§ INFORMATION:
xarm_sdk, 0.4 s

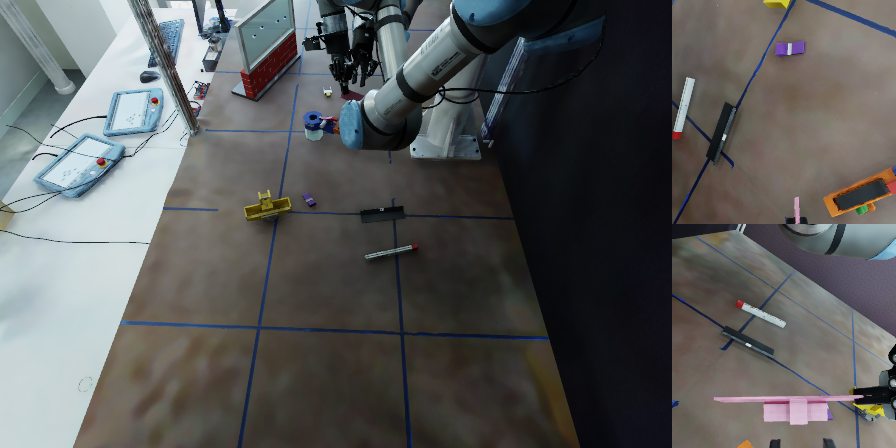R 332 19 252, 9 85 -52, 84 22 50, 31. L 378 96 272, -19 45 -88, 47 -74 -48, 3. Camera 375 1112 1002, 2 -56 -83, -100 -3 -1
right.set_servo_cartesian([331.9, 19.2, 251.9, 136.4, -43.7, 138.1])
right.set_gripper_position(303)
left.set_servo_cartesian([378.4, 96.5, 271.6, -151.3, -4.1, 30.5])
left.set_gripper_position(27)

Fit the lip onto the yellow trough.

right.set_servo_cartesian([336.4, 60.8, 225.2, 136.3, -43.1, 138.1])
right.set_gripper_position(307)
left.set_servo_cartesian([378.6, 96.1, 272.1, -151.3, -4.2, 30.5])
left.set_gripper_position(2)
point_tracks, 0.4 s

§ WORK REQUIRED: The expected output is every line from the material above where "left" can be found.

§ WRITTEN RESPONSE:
left.set_servo_cartesian([378.4, 96.5, 271.6, -151.3, -4.1, 30.5])
left.set_gripper_position(27)
left.set_servo_cartesian([378.6, 96.1, 272.1, -151.3, -4.2, 30.5])
left.set_gripper_position(2)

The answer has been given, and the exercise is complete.